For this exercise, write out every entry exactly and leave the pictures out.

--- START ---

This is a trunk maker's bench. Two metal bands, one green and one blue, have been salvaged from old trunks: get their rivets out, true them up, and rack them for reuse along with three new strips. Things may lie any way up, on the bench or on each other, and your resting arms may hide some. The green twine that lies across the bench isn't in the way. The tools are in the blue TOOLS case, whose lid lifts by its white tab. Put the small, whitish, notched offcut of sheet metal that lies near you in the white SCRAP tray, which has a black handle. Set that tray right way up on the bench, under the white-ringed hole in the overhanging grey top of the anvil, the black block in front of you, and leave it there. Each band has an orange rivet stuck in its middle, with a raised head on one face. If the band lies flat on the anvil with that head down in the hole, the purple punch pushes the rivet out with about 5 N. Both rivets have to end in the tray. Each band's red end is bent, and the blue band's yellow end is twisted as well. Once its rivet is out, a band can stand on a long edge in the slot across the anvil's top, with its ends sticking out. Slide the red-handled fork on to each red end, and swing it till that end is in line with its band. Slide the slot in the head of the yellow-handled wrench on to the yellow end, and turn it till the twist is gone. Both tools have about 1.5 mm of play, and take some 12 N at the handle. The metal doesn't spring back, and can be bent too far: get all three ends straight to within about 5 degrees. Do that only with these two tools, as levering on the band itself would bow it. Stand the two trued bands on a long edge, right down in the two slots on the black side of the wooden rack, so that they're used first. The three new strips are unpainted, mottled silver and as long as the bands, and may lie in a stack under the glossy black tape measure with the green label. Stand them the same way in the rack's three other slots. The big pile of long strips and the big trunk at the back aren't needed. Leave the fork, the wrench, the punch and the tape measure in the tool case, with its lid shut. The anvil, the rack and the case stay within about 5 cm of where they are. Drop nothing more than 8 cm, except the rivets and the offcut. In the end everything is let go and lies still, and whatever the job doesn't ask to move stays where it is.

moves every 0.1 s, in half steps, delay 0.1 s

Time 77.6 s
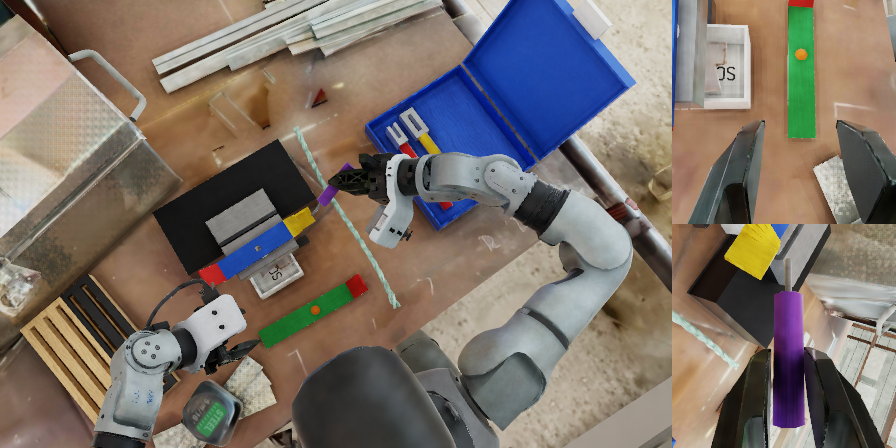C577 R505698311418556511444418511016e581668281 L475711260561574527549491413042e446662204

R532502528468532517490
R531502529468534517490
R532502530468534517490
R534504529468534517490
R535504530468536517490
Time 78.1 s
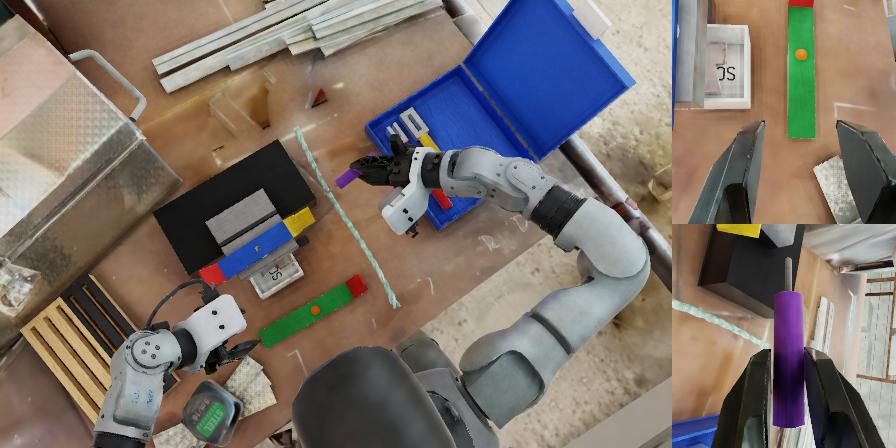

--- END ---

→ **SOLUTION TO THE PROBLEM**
This is a trunk maker's bench. Two metal bands, one green and one blue, have been salvaged from old trunks: get their rivets out, true them up, and rack them for reuse along with three new strips. Things may lie any way up, on the bench or on each other, and your resting arms may hide some. The green twine that lies across the bench isn't in the way. The tools are in the blue TOOLS case, whose lid lifts by its white tab. Put the small, whitish, notched offcut of sheet metal that lies near you in the white SCRAP tray, which has a black handle. Set that tray right way up on the bench, under the white-ringed hole in the overhanging grey top of the anvil, the black block in front of you, and leave it there. Each band has an orange rivet stuck in its middle, with a raised head on one face. If the band lies flat on the anvil with that head down in the hole, the purple punch pushes the rivet out with about 5 N. Both rivets have to end in the tray. Each band's red end is bent, and the blue band's yellow end is twisted as well. Once its rivet is out, a band can stand on a long edge in the slot across the anvil's top, with its ends sticking out. Slide the red-handled fork on to each red end, and swing it till that end is in line with its band. Slide the slot in the head of the yellow-handled wrench on to the yellow end, and turn it till the twist is gone. Both tools have about 1.5 mm of play, and take some 12 N at the handle. The metal doesn't spring back, and can be bent too far: get all three ends straight to within about 5 degrees. Do that only with these two tools, as levering on the band itself would bow it. Stand the two trued bands on a long edge, right down in the two slots on the black side of the wooden rack, so that they're used first. The three new strips are unpainted, mottled silver and as long as the bands, and may lie in a stack under the glossy black tape measure with the green label. Stand them the same way in the rack's three other slots. The big pile of long strips and the big trunk at the back aren't needed. Leave the fork, the wrench, the punch and the tape measure in the tool case, with its lid shut. The anvil, the rack and the case stay within about 5 cm of where they are. Drop nothing more than 8 cm, except the rivets and the offcut. In the end everything is let go and lies still, and whatever the job doesn't ask to move stays where it is.

moves every 0.1 s, in half steps, delay 0.1 s

Time 77.6 s
C577 R505698311418556511444418511016e581668281 L475711260561574527549491413042e446662204

R532502528468532517490
R531502529468534517490
R532502530468534517490
R534504529468534517490
R535504530468536517490
Time 78.1 s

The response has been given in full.